Faisons avorter ce débat suranné

ÉDITORIAL / Alors qu’on s’attend à ce que l’environnement occupe une place de choix dans la campagne électorale imminente au fédéral, voilà qu’un autre sujet s’invite inopinément dans les débats. Il semble bien, même si nous sommes en 2019, même si on est au Canada et même si on croyait que ce dossier était une affaire classée, qu’on va devoir entendre parler du droit à l’avortement. Et d’ambiguïté en ambiguïté, les propos de certains députés, chefs de partis ou aspirants députés fédéraux, n’ont rien de rassurant.
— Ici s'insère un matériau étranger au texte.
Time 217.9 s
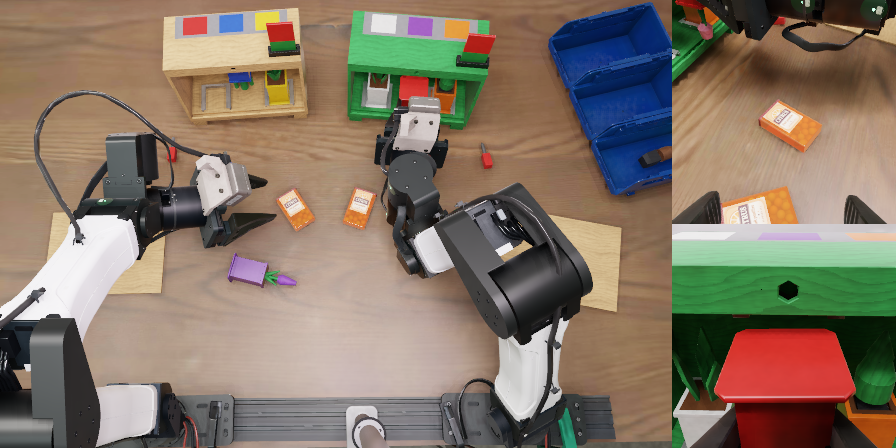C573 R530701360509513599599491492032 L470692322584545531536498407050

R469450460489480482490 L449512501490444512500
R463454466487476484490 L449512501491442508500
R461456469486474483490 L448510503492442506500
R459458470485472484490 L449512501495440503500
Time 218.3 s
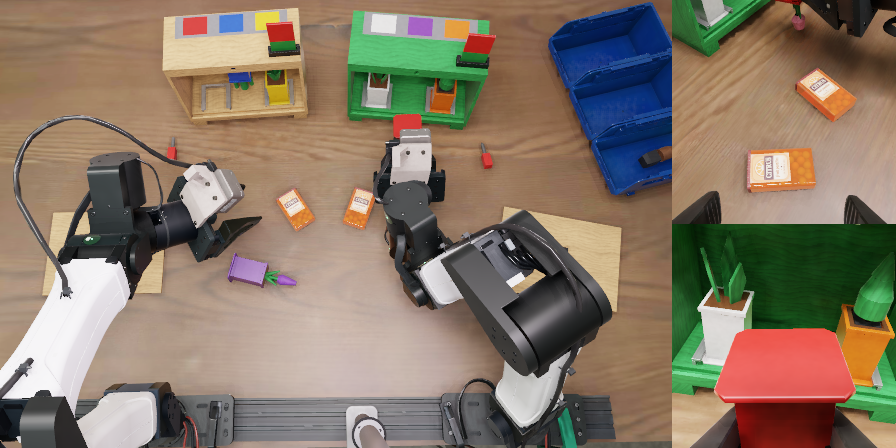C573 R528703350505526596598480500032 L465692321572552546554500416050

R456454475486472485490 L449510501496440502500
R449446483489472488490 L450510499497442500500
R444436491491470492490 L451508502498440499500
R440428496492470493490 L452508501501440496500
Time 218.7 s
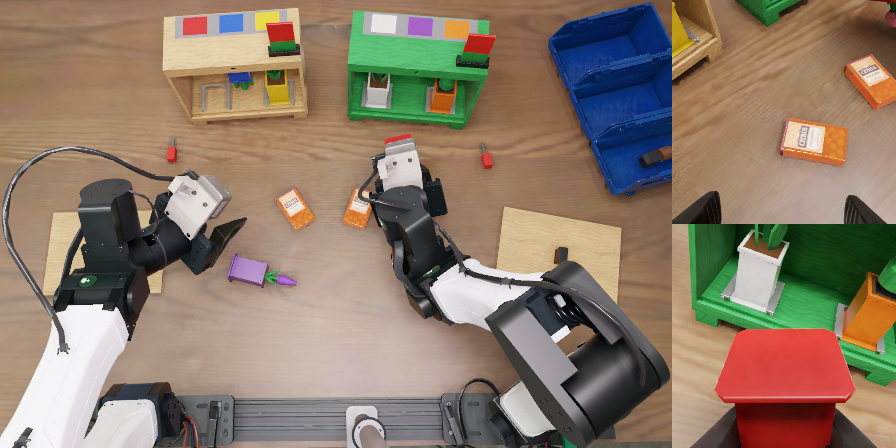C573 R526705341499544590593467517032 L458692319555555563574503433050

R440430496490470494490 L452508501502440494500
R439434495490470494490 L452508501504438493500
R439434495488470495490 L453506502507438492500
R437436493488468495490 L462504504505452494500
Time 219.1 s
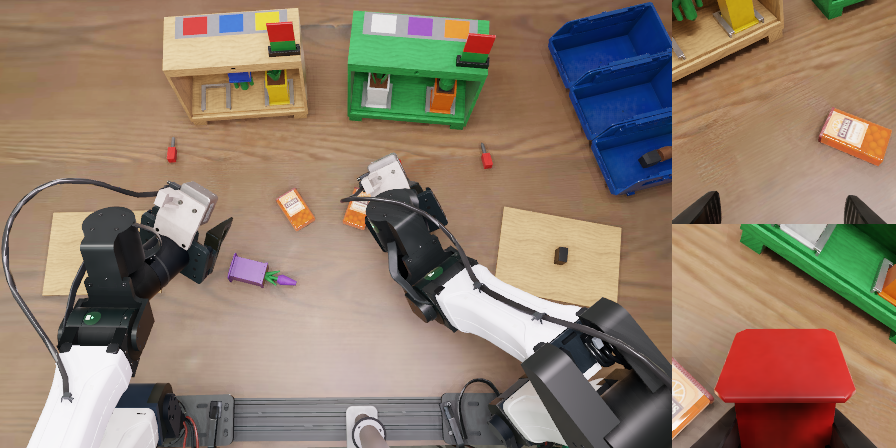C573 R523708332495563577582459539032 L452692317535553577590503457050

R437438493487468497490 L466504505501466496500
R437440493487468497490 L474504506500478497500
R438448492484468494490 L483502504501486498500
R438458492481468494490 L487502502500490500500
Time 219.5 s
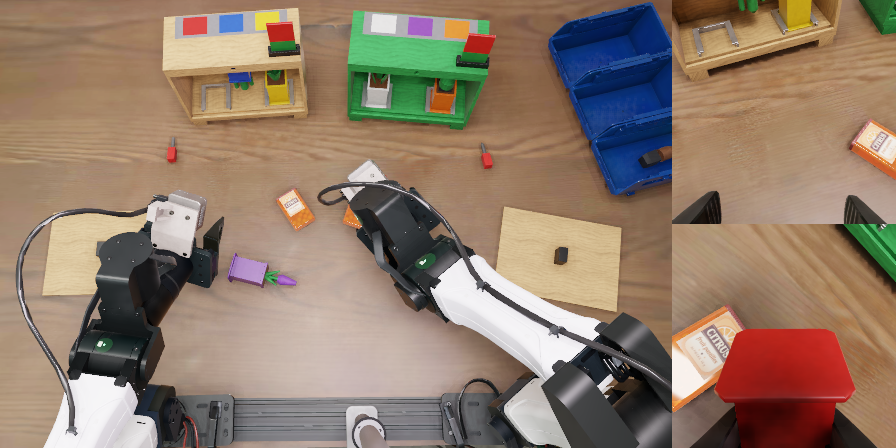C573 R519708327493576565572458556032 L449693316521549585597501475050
Dans un monde idéal, il faudrait que les chefs des principaux partis se positionnent clairement sur l’éventualité d’une réouverture du débat sur le droit à l’avortement. Histoire de tourner la page et de passer aux véritables enjeux de la prochaine élection. Histoire aussi de faire en sorte que les électeurs aient l’heure juste sur la position des différents partis sur cette question qui, visiblement et heureusement, n’est pas un enjeu majeur.

Le débat refait surface parce qu’il semble que le chef conservateur Andrew Scheer et son lieutenant québécois Alain Rayes n’ont pas la même compréhension de la position du parti au sujet du droit à l’avortement. Le député de Richmond-Arthabaska a admis qu’il n’avait pas présenté la bonne position de son parti sur la question de l’avortement lorsqu’il a recruté des candidates au Québec.

La candidate dans Rivière-du-Nord, Sylvie Fréchette, venait de déclarer en entrevue qu’il était «totalement faux» qu’un député d’arrière-ban pourrait décider de déposer un projet de loi ou une motion touchant le droit à l’avortement. Dans les faits, le chef conservateur n’a jamais indiqué qu’il empêcherait un de ses députés de présenter un projet de loi antiavortement, même s’il affirmait que lui-même n’allait pas présenter un projet de loi gouvernemental en ce sens s’il devient premier ministre en octobre.

Il semble que la question de l’avortement préoccupe plusieurs candidates fraîchement recrutées au Québec, une province où le droit à l’avortement reçoit un large appui dans la population. Plus que dans les provinces de l’Ouest, assurément.

Les préoccupations de ces femmes sont loin d’être farfelues. Depuis une douzaine d’années, les députés de la Chambre des Communes ont eu à se prononcer à quelques reprises sur la question du droit à l’avortement.

La plus récente tentative remonte à 2016, alors que la députée conservatrice de la Saskatchewan Cathy Wagantall présentait le projet de loi C-225, qui aurait eu pour effet de donner certains droits au fœtus, ce qui aurait pu menacer les droits constitutionnels des femmes et le droit à l’avortement. Avant cela, un projet de loi d’initiative (C-510) avait été présenté en 2010 par le député manitobain – et conservateur – Rod Bruinooge visait à rendre illégal le fait de pousser une femme à se faire avorter. En 2007, le conservateur albertain Ken Epp présentait le projet de loi C-484, qui avait pour but de reconnaître des droits au fœtus, ce qui constituait une façon indirecte d’ouvrir la porte à la recriminalisation de l’avortement. Une motion avait aussi été présentée en 2012 par le député conservateur de Kitchener-Waterloo, Stephen Woodworth, qui demandait qu’un comité spécial de la Chambre des communes soit créé afin d’examiner si la définition de l’«être humain» du Code criminel devrait être élargie pour inclure les foetus.

Dans la députation actuelle à la Chambre des communes, pas moins de 80 députés conservateurs sur 95 – dont Andrew Scheer et Alain Rayes – sont identifiés comme étant opposés à l’avortement par la Coalition pour le droit à l’avortement au Canada. L’organisme classe ainsi les députés en fonction de leur vote lors des débats mentionnés ci-haut, de leur opposition à l’attribution de l’Ordre du Canada au docteur Henry Morgentaler en 2008, des positions publiques qu’ils ont exprimées ou de leur participation à des événements pro-vie.

Tout cela n’a rien de rassurant, surtout dans la foulée des reculs observés récemment ou des contestations en cours dans plusieurs États américains.